“Goodness, where do you start?"
Dave Morgan smiles when asked for advice to business technology professionals wanting to build a career in data.
He was the first to hold the latter post at the bank, where he was able to parlay his specialities in credit risk management, risk management infrastructure and modelling, and analytics that he honed at ANZ Bank, Barclays, and National Australia Bank.
He held the role at Kiwibank for five years and his responsibilities ranged from credit risk data and analytics, stress testing, capital adequacy, delivering materials capabilities and technology in data management, and building a multi-disciplined portfolio analytics team.
We helped other areas in the bank, leading the charge on good data and analytics, so much so that the team is seen as the ‘go to’ people for the heavy and hard questions on analytics and data
Analytics, he says, has made the bank operate more efficiently, work smarter and grow in a manner it understands the underlying credit risk.
“We are pretty confident we are doing the right sort of lending to the right people and compared to the time to approve [loans] we used to run with, which was weeks.”
When we started the team up, the bank had a lending book half the size of the lending it has now, he says.
“It has doubled its lending in four or five years and there is no way you could have done that without the [analytics] kit we put in,” he says. “Because of that, I estimate we have probably allowed the bank to put an extra $2 billion of lending we wouldn’t have otherwise have done.''
He says after starting the analytics programme which now has 12 members, they built “a few more things as well”.
''Analytics allowed the bank to operate quicker, smoother and more efficiently when it comes to lending and decisioning processes, and obviously be better informed than it was prior [to the programme becoming operational]. It is great that it is a bank owned by New Zealanders and in the risk analytics side, it is now well-heeled.
“We helped other areas in the bank, leading the charge on good data and analytics, so much so that the team is seen as the ‘go to’ people for the heavy and hard questions on analytics and data.”
During his time at Kiwibank, the team deployed Enterprise Guide and Enterprise Miner from SAS, to build the bank’s risk platform. These were also used in the marketing and balance sheet management areas.
The next process for the bank, he says, is rolling out Visual Analytics in early 2017.
“This is going to take the reporting side to the next level and the ability that users have to drill down and perform their own analysis on the fly,” he states. “Instead of using Excel and Powerpoint, they will be able to use Visual Analytics on their Mac or tablet.”

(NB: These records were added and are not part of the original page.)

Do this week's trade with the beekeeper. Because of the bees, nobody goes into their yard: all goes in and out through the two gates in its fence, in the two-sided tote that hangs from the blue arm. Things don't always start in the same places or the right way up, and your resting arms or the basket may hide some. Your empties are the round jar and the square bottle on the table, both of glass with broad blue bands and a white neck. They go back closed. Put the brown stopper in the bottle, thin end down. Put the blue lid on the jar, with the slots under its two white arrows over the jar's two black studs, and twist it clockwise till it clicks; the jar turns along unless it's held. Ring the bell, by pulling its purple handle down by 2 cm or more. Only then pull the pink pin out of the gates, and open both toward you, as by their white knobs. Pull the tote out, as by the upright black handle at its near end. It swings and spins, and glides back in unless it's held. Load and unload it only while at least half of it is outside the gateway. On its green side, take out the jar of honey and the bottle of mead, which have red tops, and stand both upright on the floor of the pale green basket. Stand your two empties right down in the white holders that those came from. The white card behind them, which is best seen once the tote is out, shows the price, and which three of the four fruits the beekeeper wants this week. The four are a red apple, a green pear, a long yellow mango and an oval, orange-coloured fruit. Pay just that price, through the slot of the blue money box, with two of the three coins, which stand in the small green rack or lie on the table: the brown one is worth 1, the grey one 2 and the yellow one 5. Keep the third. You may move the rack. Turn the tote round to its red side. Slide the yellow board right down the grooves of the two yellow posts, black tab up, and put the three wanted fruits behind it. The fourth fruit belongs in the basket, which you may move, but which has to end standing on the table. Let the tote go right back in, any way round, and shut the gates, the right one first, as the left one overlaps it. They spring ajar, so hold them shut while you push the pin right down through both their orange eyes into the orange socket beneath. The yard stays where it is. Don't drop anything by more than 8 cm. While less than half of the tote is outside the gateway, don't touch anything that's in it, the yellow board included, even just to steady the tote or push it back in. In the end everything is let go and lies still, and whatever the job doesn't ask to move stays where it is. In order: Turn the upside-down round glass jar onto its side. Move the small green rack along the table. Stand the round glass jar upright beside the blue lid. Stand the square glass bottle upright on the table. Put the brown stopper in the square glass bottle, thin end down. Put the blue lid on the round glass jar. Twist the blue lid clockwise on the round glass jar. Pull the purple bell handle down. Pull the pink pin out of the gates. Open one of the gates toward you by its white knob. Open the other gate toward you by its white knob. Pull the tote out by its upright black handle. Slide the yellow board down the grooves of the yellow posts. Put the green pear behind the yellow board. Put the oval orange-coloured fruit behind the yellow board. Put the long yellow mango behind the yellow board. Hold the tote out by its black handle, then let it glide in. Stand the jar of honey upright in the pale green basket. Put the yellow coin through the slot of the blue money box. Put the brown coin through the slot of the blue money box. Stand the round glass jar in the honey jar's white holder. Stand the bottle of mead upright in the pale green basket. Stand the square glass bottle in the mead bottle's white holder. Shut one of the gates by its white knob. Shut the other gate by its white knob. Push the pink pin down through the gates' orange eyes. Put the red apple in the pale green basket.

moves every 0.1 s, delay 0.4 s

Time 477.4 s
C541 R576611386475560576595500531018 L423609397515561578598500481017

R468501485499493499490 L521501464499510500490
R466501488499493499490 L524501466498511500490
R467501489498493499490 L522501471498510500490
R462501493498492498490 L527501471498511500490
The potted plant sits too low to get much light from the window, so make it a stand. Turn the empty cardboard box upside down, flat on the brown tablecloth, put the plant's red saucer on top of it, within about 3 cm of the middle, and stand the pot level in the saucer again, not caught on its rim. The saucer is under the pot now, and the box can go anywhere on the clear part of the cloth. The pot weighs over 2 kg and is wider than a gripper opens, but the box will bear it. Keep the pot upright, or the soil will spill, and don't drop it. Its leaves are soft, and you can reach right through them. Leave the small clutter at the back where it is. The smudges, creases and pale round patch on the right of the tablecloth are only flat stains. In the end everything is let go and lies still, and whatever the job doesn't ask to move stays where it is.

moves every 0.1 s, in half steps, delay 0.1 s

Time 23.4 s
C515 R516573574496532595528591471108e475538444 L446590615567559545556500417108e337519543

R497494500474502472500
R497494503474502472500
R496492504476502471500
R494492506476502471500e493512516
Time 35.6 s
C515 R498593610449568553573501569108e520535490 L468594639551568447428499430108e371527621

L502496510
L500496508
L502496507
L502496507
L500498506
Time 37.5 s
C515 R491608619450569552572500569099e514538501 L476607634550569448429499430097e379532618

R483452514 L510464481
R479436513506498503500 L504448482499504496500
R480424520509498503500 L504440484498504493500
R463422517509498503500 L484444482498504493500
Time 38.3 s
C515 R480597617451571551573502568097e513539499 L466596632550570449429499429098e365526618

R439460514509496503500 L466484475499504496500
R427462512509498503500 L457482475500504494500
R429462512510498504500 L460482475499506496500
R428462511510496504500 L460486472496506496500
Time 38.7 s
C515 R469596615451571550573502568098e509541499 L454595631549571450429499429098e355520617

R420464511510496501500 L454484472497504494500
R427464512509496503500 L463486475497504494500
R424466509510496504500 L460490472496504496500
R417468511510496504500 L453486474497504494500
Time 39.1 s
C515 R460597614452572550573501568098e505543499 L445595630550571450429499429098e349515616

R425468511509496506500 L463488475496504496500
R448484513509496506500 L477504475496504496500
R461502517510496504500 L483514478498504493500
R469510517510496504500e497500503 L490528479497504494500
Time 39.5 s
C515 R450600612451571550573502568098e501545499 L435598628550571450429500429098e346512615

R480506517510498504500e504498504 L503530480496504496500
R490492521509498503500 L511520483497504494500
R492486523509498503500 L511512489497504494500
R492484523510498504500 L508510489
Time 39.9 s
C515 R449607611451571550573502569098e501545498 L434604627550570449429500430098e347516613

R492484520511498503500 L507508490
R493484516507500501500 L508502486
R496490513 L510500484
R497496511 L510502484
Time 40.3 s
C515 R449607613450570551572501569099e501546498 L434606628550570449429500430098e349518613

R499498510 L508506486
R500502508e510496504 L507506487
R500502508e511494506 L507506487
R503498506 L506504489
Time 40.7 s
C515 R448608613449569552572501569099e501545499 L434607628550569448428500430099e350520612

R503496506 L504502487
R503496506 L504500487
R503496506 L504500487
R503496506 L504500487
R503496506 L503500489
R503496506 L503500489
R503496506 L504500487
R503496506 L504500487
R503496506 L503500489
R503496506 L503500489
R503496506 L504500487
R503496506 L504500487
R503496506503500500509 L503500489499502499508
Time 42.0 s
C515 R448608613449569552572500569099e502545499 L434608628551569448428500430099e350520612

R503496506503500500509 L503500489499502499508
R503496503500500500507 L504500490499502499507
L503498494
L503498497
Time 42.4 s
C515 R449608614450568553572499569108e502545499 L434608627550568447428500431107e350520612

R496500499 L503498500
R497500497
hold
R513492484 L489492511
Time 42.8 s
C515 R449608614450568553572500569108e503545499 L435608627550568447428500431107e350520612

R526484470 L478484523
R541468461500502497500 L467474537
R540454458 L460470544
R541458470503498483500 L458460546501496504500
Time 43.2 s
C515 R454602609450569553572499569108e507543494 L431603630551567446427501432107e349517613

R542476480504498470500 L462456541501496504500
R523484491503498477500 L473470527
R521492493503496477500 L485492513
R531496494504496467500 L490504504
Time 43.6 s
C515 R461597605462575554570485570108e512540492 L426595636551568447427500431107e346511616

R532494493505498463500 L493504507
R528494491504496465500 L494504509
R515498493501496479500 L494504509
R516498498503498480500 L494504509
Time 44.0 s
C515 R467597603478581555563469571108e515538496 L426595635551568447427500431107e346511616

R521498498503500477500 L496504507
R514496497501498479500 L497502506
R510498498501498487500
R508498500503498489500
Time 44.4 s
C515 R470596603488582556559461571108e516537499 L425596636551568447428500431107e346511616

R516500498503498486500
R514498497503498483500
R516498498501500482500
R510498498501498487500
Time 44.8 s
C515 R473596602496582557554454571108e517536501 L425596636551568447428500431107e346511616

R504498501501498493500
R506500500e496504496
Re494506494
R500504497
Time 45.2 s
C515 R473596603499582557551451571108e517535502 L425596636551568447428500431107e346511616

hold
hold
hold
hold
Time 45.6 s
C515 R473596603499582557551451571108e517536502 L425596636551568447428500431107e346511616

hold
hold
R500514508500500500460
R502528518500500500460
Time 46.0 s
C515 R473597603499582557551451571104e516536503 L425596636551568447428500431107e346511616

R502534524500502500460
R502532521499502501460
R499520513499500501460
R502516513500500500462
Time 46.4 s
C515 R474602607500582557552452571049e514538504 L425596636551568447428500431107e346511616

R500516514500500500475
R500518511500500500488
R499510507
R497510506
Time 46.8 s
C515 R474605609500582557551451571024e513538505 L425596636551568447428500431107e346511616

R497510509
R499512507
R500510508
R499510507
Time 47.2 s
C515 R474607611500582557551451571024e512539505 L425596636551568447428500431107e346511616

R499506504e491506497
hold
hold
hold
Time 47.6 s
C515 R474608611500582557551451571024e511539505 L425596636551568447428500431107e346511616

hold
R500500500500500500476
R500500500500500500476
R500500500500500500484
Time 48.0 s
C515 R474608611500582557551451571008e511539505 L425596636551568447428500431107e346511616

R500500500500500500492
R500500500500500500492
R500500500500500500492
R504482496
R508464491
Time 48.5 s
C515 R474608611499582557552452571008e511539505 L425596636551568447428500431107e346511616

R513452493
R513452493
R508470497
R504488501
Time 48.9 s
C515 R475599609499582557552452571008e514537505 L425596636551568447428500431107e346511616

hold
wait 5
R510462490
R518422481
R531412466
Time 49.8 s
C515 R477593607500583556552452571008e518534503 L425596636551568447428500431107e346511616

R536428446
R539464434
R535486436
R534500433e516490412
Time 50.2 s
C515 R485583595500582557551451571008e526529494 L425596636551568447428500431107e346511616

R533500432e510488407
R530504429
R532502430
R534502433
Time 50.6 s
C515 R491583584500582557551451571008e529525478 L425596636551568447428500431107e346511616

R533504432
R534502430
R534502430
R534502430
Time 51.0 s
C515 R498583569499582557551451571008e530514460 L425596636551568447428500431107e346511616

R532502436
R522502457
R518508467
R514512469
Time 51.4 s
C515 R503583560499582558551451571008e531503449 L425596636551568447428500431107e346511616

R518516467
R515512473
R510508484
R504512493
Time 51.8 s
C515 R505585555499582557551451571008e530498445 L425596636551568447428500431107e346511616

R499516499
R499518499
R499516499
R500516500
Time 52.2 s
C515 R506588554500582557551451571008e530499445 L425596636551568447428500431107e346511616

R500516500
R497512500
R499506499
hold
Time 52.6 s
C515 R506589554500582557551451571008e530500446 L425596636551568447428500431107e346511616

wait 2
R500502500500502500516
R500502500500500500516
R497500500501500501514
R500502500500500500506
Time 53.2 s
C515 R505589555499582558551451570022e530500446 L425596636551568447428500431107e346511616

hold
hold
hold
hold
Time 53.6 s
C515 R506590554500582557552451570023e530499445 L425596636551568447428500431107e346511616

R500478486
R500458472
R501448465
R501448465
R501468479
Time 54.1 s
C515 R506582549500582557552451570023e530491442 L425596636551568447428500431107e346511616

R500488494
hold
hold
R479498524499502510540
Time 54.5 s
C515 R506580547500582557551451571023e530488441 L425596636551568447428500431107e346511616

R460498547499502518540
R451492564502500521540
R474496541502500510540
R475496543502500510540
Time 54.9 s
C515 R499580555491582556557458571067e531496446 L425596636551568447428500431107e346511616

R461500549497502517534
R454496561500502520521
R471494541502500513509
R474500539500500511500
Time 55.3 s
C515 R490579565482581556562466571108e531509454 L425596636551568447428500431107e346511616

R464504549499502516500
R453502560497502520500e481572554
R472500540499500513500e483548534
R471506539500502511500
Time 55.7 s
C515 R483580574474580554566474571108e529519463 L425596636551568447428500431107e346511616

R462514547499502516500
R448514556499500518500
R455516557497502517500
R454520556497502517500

The aim, he says, is to roll this out to executives and general manager level.
“I think it will create a contagion,” he says. “We think other parts of the bank such as products and sales, will want to use it.”
You have got to have a good, solid technical base and understand the business you are working in.”
Leading a ‘bankwise’ team
As for building a good, data-driven team, he believes one of the keys to their success is the team members’ domain knowledge and expertise.
“We have people who have been in analytics and banking for a long time, who wanted basically not to have to work with a legacy system.
“They have an approach that isn't just risk centric. They are ‘bankwise’, they take a good look around them when they are doing things.”
They also take a long-term view of the investment and direction and how it will integrate with the rest of the organisation he says.
“If you are going to build a credit risk engine and infrastructure that's a great thing,” explains Morgan. “But make sure you build and design it in a way that you can add other non-risk components to it.”
For data professionals starting their career, he says, “You have got to have a good, solid technical base and understand the business you are working in.”
The end game should be, “I am going to turn this [what they are doing] into a language the executive and board can understand.”
While he states this is not a new perspective, “often technically minded people get stuck in the technical [details], without realising they should be speaking in a different language to different parts of the organisation.”
The technology is not enough, he points out. “You have to also be concerned about process and people.”
“It is also about who do you take on the journey with you, how do you influence them?”
He says he and the analytics portfolio team at Kiwibank did “a lot of socialisation” to get their ideas and messages across, and get people confident and familiar with what was going to happen before they started the investment five years ago.
“The team has evolved to helping other parts of the bank in data and analytics, [a] testament to their abilities, experience and bankwise approach.”